Authors: We agree that sensitivity checks are warranted. We will add analyses re-fitting the first-step mixed model under alternative random-effect structures (e.g., random intercept only versus intercept and slope) and report the resulting changes in the variability-survival association. We will also explicitly discuss the lack of uncertainty propagation as a limitation of the two-step approach. revision: yes
Circularity Check
No circularity in the two-step proposal
full rationale
The paper proposes a practical two-step procedure: fit a standard mixed-effects model to longitudinal biomarkers, derive subject- and time-specific variability summaries from the residuals, and insert those summaries as covariates into an otherwise conventional joint model for the survival outcome. This construction is presented as an approximation to fully joint models that explicitly parameterize variability; it is validated by simulation studies that generate data under known variability-survival associations and by application to external trial data.
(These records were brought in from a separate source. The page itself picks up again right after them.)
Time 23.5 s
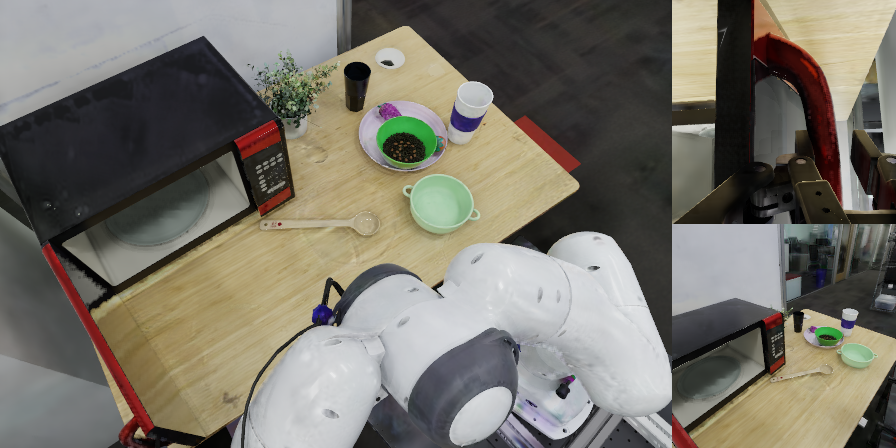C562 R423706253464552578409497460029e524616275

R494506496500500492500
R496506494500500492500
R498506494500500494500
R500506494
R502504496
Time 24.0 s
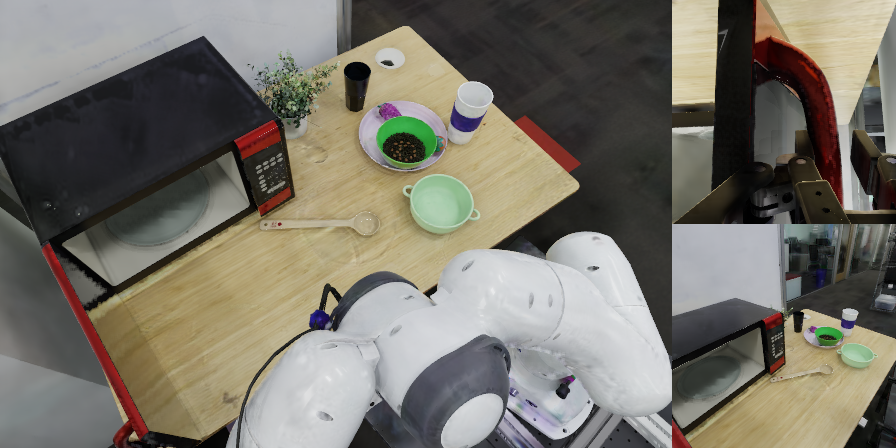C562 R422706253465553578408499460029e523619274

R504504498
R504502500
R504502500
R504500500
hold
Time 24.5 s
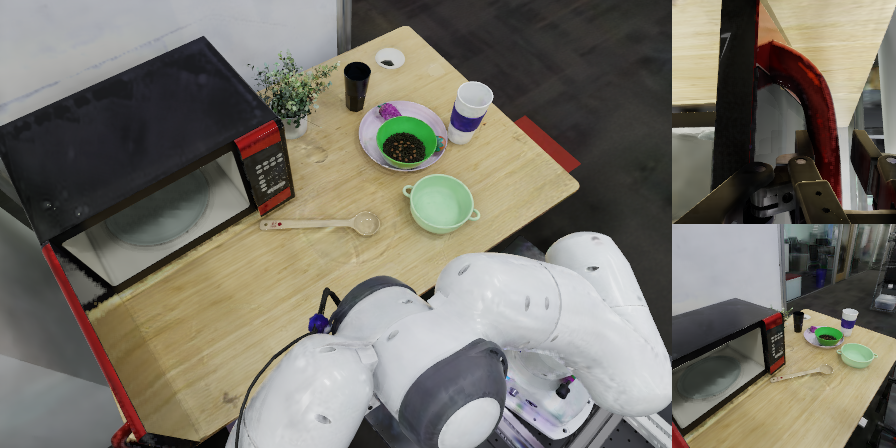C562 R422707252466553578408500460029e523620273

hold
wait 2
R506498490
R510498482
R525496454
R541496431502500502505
No equation reduces to its own inputs by definition, no fitted parameter is relabeled as a prediction, and no load-bearing premise rests on self-citation. The method is therefore self-contained against external benchmarks and does not exhibit any of the enumerated circularity patterns.
Axiom & Free-Parameter Ledger
axioms (2)
- domain assumption Mixed-effects models accurately separate individual trajectories from residuals that represent within-subject variability.
- ad hoc to paper Variability measures from the first step can be included as observed time-dependent covariates in the joint model without adjustment for estimation error.